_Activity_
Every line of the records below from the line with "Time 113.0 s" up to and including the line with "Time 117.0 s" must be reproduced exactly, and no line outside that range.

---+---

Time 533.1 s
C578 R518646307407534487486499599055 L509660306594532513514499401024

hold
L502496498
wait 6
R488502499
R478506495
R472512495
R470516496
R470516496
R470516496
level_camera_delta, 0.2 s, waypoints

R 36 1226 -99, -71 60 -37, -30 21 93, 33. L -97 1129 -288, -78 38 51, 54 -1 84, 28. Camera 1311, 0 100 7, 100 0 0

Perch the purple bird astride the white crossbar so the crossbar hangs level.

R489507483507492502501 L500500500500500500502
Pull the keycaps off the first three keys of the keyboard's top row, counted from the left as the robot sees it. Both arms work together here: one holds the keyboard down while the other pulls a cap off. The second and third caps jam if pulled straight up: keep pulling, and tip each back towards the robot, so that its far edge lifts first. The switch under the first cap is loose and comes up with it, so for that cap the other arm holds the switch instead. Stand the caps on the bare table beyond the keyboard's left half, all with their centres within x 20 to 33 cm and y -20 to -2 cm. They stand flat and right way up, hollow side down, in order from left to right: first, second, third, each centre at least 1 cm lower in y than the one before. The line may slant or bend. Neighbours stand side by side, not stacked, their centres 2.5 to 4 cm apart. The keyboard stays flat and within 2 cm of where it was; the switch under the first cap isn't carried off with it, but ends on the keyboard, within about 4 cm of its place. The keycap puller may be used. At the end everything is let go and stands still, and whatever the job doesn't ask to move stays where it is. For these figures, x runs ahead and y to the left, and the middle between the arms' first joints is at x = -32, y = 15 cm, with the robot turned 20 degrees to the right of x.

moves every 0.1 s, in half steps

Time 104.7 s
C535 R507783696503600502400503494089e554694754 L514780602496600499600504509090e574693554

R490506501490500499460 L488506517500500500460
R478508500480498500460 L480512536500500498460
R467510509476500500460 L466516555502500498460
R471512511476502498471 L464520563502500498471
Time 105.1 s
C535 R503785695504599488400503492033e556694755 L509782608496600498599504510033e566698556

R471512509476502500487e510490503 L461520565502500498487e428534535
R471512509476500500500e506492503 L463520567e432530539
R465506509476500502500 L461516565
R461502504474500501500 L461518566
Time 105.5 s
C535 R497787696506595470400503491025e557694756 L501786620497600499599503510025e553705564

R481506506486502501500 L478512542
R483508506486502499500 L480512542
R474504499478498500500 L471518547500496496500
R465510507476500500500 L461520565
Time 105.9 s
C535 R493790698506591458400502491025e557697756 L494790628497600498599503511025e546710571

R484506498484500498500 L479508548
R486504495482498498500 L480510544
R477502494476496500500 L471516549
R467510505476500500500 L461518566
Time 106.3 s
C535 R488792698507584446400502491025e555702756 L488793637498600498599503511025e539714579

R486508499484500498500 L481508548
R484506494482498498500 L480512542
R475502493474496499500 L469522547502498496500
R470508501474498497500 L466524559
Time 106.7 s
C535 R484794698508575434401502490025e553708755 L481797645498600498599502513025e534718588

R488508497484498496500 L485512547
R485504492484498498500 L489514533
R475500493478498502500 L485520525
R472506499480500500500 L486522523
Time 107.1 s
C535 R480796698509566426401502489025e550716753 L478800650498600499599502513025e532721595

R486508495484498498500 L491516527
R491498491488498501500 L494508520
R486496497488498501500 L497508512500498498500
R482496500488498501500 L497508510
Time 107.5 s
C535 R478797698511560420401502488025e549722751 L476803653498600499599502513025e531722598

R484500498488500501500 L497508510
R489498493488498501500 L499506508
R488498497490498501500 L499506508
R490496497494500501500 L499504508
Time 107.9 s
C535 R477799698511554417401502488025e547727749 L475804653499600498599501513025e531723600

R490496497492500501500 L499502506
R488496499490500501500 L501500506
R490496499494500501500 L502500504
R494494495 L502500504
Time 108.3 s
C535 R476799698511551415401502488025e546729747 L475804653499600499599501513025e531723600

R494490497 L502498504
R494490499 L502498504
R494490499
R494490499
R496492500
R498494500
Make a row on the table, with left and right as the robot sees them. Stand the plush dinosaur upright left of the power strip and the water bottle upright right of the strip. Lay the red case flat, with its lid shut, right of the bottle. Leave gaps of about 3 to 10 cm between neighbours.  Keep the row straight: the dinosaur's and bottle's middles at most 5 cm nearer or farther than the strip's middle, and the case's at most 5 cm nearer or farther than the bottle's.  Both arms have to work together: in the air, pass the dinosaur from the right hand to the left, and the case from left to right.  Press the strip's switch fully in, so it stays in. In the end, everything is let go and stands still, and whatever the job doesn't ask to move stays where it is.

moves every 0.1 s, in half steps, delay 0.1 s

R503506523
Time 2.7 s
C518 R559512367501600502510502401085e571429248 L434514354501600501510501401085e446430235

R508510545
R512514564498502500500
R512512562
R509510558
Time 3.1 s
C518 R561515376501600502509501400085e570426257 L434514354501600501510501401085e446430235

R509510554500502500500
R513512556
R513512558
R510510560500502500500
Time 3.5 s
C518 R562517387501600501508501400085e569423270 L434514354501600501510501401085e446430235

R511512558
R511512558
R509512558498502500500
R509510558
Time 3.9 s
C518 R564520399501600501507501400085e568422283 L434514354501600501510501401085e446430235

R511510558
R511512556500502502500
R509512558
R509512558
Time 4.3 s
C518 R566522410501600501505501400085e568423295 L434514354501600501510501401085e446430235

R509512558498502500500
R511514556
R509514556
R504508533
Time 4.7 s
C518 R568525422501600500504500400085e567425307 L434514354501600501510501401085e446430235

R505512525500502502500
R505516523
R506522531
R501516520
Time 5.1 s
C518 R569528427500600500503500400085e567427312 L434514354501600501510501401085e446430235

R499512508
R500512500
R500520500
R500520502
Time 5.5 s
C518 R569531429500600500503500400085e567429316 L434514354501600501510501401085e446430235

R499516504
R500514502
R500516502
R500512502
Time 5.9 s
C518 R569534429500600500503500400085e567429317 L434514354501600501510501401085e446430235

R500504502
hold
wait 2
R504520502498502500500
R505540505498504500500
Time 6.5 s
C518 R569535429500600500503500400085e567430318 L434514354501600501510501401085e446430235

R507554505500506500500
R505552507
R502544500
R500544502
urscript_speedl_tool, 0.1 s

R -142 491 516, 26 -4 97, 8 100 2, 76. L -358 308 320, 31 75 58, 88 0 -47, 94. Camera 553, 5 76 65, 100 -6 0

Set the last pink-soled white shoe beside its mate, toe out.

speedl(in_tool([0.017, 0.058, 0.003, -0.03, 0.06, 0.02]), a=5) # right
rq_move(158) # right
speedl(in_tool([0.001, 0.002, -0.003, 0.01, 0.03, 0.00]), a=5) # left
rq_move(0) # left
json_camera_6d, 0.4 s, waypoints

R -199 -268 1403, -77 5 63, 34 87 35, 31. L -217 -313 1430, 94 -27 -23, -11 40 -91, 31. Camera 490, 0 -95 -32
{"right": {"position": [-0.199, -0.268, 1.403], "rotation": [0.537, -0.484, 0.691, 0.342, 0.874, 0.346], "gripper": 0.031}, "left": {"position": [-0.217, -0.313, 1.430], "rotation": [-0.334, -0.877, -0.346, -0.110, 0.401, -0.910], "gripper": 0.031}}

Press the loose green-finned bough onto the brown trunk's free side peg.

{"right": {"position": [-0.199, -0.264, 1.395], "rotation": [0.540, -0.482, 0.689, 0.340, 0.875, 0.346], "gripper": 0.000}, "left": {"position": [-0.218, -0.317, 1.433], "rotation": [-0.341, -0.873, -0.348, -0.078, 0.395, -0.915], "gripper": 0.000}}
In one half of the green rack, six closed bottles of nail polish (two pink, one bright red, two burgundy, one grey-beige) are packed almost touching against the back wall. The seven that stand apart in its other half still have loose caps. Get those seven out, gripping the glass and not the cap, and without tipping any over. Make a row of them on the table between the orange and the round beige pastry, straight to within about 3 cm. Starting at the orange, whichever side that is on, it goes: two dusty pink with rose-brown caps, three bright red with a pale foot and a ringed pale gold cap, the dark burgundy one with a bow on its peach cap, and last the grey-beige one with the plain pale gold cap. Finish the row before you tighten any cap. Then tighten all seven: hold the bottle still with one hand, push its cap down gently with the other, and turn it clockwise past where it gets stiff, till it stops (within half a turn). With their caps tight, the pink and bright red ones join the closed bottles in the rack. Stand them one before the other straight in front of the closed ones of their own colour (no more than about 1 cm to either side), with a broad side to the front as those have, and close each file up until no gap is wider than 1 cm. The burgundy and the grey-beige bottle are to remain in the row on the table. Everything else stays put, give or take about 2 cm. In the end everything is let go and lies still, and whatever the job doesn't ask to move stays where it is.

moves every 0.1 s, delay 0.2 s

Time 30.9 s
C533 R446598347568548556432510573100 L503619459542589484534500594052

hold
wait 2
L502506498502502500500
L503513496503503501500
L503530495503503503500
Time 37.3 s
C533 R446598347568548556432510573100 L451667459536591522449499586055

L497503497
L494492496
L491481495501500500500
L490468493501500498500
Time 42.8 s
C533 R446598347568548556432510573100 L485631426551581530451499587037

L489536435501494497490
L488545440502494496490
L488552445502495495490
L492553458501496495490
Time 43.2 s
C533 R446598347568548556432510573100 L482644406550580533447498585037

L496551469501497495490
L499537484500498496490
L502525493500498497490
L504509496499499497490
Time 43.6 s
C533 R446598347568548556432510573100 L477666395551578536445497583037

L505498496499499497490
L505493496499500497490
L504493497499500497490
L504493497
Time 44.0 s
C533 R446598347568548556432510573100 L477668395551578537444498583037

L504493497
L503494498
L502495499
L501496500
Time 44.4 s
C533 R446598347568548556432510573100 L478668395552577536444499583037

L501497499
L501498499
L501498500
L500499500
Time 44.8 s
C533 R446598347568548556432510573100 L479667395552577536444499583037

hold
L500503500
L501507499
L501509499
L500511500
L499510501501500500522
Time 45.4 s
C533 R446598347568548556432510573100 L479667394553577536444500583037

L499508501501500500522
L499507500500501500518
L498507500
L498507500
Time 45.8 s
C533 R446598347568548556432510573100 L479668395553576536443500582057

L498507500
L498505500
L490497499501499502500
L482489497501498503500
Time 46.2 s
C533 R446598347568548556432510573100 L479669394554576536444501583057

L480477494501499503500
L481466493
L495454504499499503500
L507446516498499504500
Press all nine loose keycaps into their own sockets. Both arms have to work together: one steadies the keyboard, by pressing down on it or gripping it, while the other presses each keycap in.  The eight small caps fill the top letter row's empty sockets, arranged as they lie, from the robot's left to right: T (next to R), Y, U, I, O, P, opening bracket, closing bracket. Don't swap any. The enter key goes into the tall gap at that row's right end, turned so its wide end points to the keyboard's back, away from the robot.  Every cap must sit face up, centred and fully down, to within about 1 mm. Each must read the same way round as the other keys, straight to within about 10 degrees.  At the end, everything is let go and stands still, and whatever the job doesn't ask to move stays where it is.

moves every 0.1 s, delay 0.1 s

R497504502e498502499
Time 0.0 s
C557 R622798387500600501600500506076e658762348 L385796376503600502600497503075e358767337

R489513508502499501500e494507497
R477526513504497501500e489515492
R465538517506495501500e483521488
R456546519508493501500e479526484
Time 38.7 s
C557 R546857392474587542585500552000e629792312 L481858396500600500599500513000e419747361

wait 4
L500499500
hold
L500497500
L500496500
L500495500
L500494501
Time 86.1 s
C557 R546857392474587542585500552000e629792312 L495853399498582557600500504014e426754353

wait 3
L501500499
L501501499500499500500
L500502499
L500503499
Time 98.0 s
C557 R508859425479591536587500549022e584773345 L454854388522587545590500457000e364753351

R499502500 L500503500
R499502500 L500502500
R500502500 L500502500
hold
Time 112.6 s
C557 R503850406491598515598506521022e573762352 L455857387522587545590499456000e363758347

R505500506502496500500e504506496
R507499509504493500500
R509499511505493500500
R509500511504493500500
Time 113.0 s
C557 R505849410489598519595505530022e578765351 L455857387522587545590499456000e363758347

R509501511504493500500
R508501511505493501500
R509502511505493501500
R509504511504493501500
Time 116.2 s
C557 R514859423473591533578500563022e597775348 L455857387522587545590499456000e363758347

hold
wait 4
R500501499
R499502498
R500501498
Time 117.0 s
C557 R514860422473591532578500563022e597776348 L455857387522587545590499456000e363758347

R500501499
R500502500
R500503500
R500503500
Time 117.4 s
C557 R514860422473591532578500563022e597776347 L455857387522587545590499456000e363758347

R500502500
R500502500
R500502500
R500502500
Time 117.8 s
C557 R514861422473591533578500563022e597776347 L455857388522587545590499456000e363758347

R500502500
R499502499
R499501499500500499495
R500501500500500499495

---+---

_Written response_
Time 113.0 s
C557 R505849410489598519595505530022e578765351 L455857387522587545590499456000e363758347

R509501511504493500500
R508501511505493501500
R509502511505493501500
R509504511504493501500
Time 116.2 s
C557 R514859423473591533578500563022e597775348 L455857387522587545590499456000e363758347

hold
wait 4
R500501499
R499502498
R500501498
Time 117.0 s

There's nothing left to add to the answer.